Ей не разрешалось входить в Зал, пока она не станет жрицей, но она пыталась впитывать историю и красоту мировой столицы и святых мест, зная, что после церемонии ей, возможно, придется покинуть это место на годы для службы у наставницы – либо из-за своего провала. Она шла среди людей, пытаясь запечатлеть в своем сознании запахи и звуки цивилизации – запомнить смрад и уродство бедности, сладость и триумф богатства. С каждым шагом она пыталась провести черту сквозь века от Гальдры до нынешнего дня, от идей до процветания, но сомневалась, что ей это удастся. В глазах каждого мужчины она видела голубые озера своего любовника; в улыбке каждой женщины – радость, которую испытывала в его объятиях.
Но риск видеться с ним был слишком велик. День и ночь она противилась, споря и пререкаясь сама с собой, повторяя как молитву, что ее чувства – просто девичья глупость и что они поблекнут. День за днем приближалось будущее, а с ним неуверенность, страх и осознание, что если не сейчас, то, наверное, уже никогда.
В ночь перед церемонией Дала встала с постели, натягивая свежевыстиранное платье среди посапывания других воспитанниц. Ступая на саднящих, негнущихся ногах, она подкралась к никогда не запираемой двери – та не скрипела, если открыть ее, чуть приподняв, – и выскользнула во тьму.
Охранники ждали на своих постах, бдительные и бодрые.

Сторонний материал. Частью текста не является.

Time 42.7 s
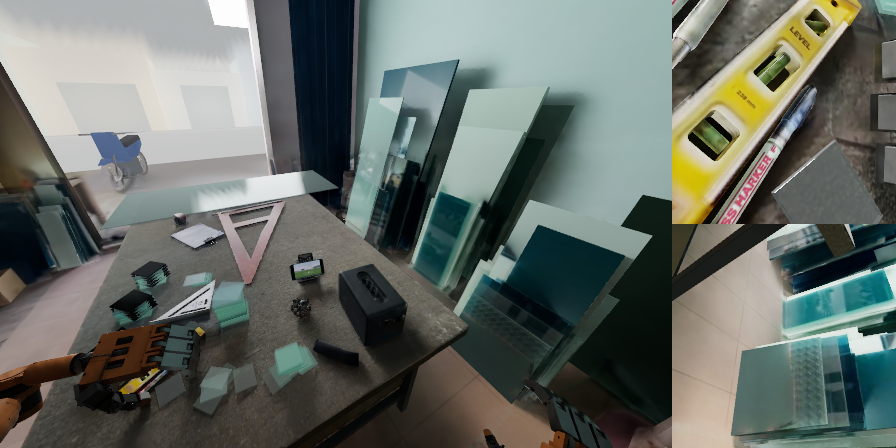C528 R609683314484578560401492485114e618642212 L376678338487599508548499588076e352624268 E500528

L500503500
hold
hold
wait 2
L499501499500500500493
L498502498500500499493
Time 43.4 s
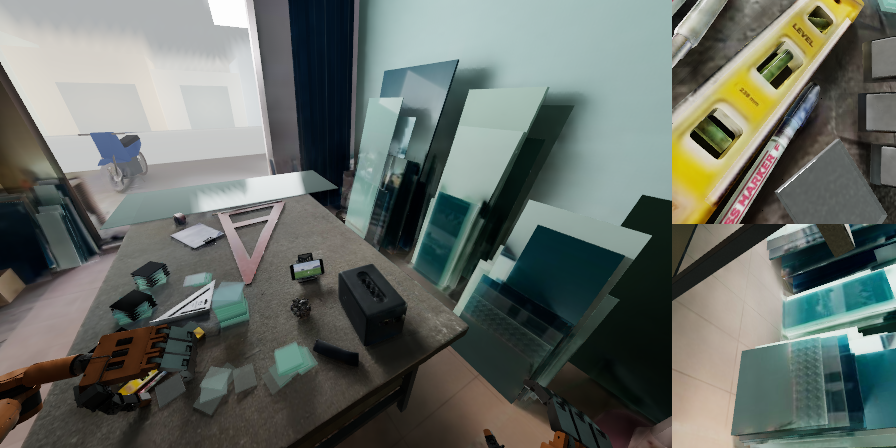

Дала, с некоторым облегчением увидев капитана Вачира, приблизилась и выждала, пока он не заметил ее и не зашагал к ней, обшаривая глазами территорию и стены, как будто ждал вспышки насилия, затем оглянувшись на своих людей, не смотрят ли они.
– Один раз напоследок, – сказала она, улыбаясь и стараясь не выглядеть такой застенчивой и полной надежды, какой себя чувствовала.
Эти мужчины никогда не выдавали ее воспитателям – по крайней мере, насколько она знала. Они никогда не останавливали ее, хотя покидать подворье, как это делала она, было запрещено. Впрочем, на этот раз капитан выглядел обеспокоенным.
– Я отправлю с тобой человека, Жрица, ночами опасно. – Он выглянул на улицы, словно уже планировал ее сопровождение.
– Если тебе угодно, капитан. – Дала чуть было не обняла его, хотя сопровождение доставит неудобства, и она не была уверена, что скажет охраннику, чтобы отослать его домой перед своей встречей с Бирмуном. Но, быть может, ничего и не придется.